The first definitive proof we have of whiskey making comes from the fifteenth century in both Ireland and Scotland, although there are persistent yet still-unproven claims that production in this area dates further back in time. Whiskey is always aged in wooden containers, usually of white oak. In addition to Irish and Scotch whiskey, the United States and Canada are now large producers and consumers of whiskey. Whisky or whiskey (both spellings are used) is a distilled liquor made from cereal grains and could be called a distilled beer, whereas brandies such as cognac are made from grapes and could thus be labeled distilled wines.
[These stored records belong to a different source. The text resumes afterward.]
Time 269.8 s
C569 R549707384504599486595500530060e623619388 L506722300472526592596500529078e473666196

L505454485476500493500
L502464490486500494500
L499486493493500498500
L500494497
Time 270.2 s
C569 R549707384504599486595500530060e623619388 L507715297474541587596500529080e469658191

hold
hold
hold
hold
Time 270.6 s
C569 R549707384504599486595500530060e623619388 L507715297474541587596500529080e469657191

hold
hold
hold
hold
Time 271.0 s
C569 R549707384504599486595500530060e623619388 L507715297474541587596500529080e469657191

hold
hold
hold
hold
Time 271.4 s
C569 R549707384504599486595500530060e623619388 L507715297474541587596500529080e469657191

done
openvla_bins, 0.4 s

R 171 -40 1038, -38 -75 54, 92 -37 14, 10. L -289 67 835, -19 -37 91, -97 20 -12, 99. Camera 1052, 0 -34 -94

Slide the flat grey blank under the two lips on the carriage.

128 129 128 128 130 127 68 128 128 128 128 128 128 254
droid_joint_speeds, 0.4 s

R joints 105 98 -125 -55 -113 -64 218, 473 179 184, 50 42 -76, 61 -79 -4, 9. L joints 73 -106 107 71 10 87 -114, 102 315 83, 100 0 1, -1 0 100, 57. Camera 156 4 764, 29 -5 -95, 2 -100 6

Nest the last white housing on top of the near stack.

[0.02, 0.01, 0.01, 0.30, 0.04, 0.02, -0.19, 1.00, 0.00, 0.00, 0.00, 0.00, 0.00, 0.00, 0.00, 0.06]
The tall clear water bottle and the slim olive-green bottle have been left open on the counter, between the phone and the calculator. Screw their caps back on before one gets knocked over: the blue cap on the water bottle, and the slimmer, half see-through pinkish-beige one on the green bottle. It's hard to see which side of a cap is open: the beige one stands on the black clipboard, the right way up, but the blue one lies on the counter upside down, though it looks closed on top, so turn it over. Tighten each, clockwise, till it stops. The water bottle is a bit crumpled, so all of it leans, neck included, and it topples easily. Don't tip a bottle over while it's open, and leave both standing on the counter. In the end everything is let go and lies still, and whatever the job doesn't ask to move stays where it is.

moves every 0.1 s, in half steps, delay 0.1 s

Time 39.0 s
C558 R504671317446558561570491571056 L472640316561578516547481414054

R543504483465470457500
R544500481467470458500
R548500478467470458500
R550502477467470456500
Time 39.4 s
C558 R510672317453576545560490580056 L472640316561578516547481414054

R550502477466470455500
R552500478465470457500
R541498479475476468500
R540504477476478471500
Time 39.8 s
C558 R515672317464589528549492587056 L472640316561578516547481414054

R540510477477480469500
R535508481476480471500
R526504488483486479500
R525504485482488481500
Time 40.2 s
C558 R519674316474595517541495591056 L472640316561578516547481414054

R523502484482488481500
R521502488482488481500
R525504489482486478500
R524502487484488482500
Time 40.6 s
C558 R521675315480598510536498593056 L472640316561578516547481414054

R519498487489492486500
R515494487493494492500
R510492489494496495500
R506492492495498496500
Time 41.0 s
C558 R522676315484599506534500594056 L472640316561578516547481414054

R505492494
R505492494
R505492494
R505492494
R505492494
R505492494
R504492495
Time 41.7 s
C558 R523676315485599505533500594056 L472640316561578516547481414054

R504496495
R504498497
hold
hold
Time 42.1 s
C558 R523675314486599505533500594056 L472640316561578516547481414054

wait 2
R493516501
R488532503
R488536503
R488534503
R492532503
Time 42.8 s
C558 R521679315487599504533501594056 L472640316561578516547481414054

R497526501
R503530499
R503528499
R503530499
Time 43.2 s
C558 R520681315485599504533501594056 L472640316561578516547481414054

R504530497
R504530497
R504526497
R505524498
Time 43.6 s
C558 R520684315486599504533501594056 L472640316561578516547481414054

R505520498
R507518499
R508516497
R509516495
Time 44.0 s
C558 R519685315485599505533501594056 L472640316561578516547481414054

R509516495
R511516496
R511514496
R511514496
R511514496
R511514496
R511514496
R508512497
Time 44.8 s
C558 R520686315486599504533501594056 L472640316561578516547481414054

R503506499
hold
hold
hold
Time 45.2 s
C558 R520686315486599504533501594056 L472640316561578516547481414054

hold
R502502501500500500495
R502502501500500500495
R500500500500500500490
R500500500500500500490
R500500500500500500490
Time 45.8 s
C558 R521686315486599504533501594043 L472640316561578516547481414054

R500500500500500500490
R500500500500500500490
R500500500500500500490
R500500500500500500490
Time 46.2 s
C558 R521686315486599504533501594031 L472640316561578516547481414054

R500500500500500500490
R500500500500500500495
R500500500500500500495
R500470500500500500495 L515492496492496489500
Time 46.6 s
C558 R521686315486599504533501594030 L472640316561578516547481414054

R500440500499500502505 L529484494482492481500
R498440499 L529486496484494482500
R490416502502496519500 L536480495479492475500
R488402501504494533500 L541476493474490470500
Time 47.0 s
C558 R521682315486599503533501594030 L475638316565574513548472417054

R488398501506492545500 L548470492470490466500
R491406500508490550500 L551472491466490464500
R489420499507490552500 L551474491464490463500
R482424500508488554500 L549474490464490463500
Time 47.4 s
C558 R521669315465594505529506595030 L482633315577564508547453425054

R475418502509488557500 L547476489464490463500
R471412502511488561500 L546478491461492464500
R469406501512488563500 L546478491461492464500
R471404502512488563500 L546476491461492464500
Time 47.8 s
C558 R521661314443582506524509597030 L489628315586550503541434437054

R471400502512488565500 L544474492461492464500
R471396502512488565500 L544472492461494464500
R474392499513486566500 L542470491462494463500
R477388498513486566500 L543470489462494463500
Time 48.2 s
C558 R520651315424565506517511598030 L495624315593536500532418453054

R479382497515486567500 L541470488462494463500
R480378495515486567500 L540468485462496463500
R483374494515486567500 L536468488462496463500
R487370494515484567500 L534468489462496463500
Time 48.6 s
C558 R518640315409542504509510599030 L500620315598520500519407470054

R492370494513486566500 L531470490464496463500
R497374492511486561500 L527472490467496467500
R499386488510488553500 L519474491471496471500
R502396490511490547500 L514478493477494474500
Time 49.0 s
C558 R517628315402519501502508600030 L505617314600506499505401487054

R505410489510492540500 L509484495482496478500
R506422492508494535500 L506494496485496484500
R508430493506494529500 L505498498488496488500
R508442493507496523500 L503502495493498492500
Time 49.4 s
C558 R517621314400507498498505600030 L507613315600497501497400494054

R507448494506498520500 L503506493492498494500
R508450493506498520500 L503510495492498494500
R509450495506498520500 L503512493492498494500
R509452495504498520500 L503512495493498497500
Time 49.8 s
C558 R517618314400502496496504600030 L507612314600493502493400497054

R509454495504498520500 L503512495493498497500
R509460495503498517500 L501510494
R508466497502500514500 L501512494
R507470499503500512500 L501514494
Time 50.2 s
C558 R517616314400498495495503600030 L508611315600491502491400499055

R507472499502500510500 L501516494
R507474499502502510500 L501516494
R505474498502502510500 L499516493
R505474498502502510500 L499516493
Cognac is named for the town of Cognac north of Bordeaux, France, one of three officially demarcated brandy regions in Europe; the others are the towns of Armagnac in France and Jerez in Spain.
 
A constant theme in the discussion of brandy was fire, because beverages are “burnt” or distilled over the flame of a still, because distilled alcohol is capable of combustion, and because of the “burning” sensation experienced by those who drink it. Comer again: “First called 'brandy wine' (from the Dutch brandewijn), brandy means 'to burn' or 'burnt' in Dutch as well as in other languages, such as the German Brand and the Middle English 'brand.' Brandy is more expensive to make than grain spirits because it must be distilled from fruit and, in the case of cognac, from wine (Ray 1974). As noted, brandy first emerged as medicine in the eleventh century and only later became popular as a beverage.”
 
According to James Comer, in the sixteenth century the prominent Swiss alchemist and physician Paracelsus “had employed the Arabic term alcool vini to describe spirits. But it was not until 1730, when the Dutch physician Herman Boerhaave used the word alcohol to mean distilled spirits, that it became commonly understood that ale, wine and distilled beverages all owed their mood-altering capabilities to this chemical.”